Viewed from above, a scenic walking track from point \(O\) to point \(D\) is shown below. Its shape is given by

\(f(x)= \begin{cases}-x(x+a)^2, & 0 \leq x \leq 1 \\ e^{x-1}-x+b, & 1<x \leq 2 .\end{cases}\)

The minimum turning point of section \(O A B C\) occurs at point \(A\). Point \(B\) is a point of inflection and the curves meet at point \(C(1,0)\). Distances are measured in kilometres.
 

  1. Show that  \(a=-1\)  and  \(b=0\).  (1 mark)

  2. Verify that the two curves meet smoothly at point \(C\).  (2 marks)

  3.  i. Find the coordinates of point \(A\).  (1 mark)

  4. ii.
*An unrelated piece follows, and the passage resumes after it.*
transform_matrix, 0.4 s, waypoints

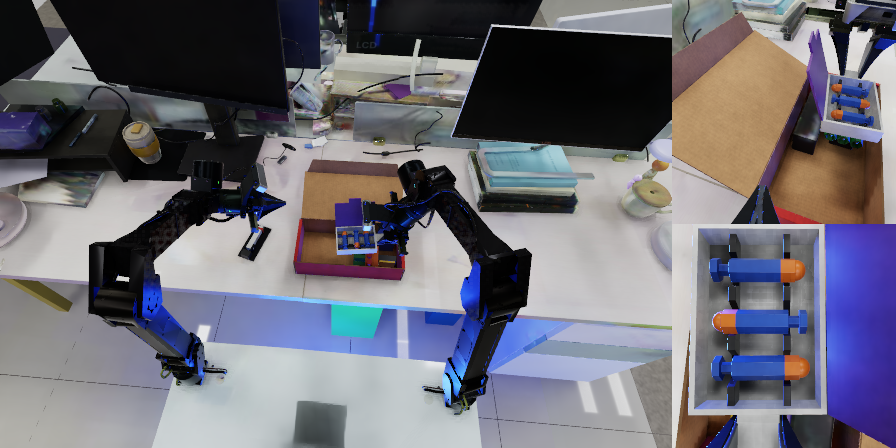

Find the coordinates of point \(B\).  (1 mark)

The return track from point \(D\) to point \(O\) follows an elliptical path given by

\(x=2 \cos (t)+2, y=(e-2) \sin (t)\), where \(t \in\left[\dfrac{\pi}{2}, \pi\right]\).

  1. Find the Cartesian equation of the elliptical path.  (2 marks)

  2. Sketch the elliptical path from \(D\) to \(O\) on the diagram above.  (1 mark)

  3.  i. Write down a definite integral in terms of \(t\) that gives the length of the elliptical path from \(D\) to \(O\).  (1 mark)

  4. ii. Find the length of the elliptical path from \(D\) to \(O\).
  5.     Give your answer in kilometres correct to three decimal places.   (1 mark)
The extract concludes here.